İstanbul’un ilçesi Ümraniye’de polis memuru Şeyda Yılmaz’ı şehit eden katil zanlısı Yunus Emre Geçti’nin annesi Pınar Geçti, ‘Ailesine de Allah sabır versin. Gerekirse ailesinin yanına da gitmeyi düşünüyorum. Keşke, polisimize değil de bana gelseydi, ben öleydim. O benim başıma gelseydi’ dedi.
26 adet kabahat kaydı bulunan 19 yaşındaki Yunus Emre Geçti, polis grupları tarafından gözaltına alındığı esnada bir polis memurunun silahını alarak polislere ve etrafa ateş açtı.
Polis memurlarının da karşılık vermesiyle çıkan çatışmada ağır yaralanan 27 yaşındaki polis memuru Şeyda Yılmaz, kaldırıldığı hastanede yapılan tüm müdahalelere karşın kurtarılamayarak şehit oldu. Olayın akabinde gözaltına alınan katil zanlısı tutuklanarak cezaevine gönderildi.

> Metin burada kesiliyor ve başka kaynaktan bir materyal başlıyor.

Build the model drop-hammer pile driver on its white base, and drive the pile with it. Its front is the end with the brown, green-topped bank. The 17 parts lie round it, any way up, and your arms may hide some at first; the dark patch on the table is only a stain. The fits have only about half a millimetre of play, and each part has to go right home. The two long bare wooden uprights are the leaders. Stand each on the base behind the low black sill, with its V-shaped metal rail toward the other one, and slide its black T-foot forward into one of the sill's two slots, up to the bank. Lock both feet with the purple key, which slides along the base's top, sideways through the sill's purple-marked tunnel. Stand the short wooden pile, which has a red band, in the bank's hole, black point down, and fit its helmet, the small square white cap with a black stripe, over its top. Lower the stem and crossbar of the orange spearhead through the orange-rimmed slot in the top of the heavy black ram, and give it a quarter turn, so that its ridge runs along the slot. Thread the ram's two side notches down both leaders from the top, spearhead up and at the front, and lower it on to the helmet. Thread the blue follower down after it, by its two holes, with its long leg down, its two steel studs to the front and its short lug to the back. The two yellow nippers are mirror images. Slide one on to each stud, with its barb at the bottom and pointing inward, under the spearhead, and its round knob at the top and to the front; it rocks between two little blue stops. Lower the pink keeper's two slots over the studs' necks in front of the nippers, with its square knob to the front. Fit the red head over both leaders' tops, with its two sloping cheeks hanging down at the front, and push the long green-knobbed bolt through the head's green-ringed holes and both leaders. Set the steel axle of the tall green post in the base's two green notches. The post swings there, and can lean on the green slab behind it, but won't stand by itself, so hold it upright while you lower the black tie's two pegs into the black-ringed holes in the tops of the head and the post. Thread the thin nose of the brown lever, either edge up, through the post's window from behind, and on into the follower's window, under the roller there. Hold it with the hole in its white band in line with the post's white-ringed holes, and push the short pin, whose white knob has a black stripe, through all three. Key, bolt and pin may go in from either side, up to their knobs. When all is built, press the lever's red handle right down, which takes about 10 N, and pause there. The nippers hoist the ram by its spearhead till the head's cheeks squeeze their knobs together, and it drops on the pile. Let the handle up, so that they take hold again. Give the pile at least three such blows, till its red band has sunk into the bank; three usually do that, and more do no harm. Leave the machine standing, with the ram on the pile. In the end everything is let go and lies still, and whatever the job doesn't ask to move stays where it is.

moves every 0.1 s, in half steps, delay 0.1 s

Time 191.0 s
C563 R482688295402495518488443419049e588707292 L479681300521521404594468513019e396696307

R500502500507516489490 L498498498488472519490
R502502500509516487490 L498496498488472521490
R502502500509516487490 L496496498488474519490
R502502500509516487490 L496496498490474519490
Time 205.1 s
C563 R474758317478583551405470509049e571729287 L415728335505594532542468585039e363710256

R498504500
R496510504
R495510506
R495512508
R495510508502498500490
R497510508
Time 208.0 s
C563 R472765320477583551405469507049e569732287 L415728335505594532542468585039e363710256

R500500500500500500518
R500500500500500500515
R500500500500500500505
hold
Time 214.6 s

“Anne baba çocuğunun o halde olmasını ister mi? Bak ben de yaralıyım. Bir kız çocuğum var. Onun peşindeyim. Allah rahmet eylesin. Benim canım yandı. Nitekim polisimiz ölene kadar ben ölseydim” diyen polis memuru Şeyda Yılmaz’ı şehit eden katil zanlısı Yunus Emre Geçti’nin annesi Pınar Geçti, kelamlarına şöyle devam etti:
”O silahı ben yeseydim. Ben kurşunlara gelseydim keşke. Lakin şunu söyleyeyim. Yapacak bir şeyim varsa gelsinler. Ben çocuğumun bu kadar makûs olmasını ister miyim? Ben bir anneyim, bir babayım. Yaralandım. Bunu gidin, söyleyin herkese. 26 kabahatten benim çocuğumun kaydı varsa niçin devlet bunu almadı? Niçin devlet bunu götürmedi? Niçin düne kadar elini kolunu salladı. O kadar ben devlete yalvardım. O kadar karakollara gittim. O kadar her şeyi söyledim. Bu çocuk unsur bağımlısı, bu çocuk unsur satıyor, bu çocuk unsur kullanıyor. Bunların hepsini söyledim. Çocuğumun yerini de söyledim. Yeniden çocuğumun ben yerini söyledim, buldurdum. Lakin lakin hiçbir anne baba istemez. Çocuğunu kalkıp da polisimizi şehit edecek kadar bir anne baba, cani miyim ben?.”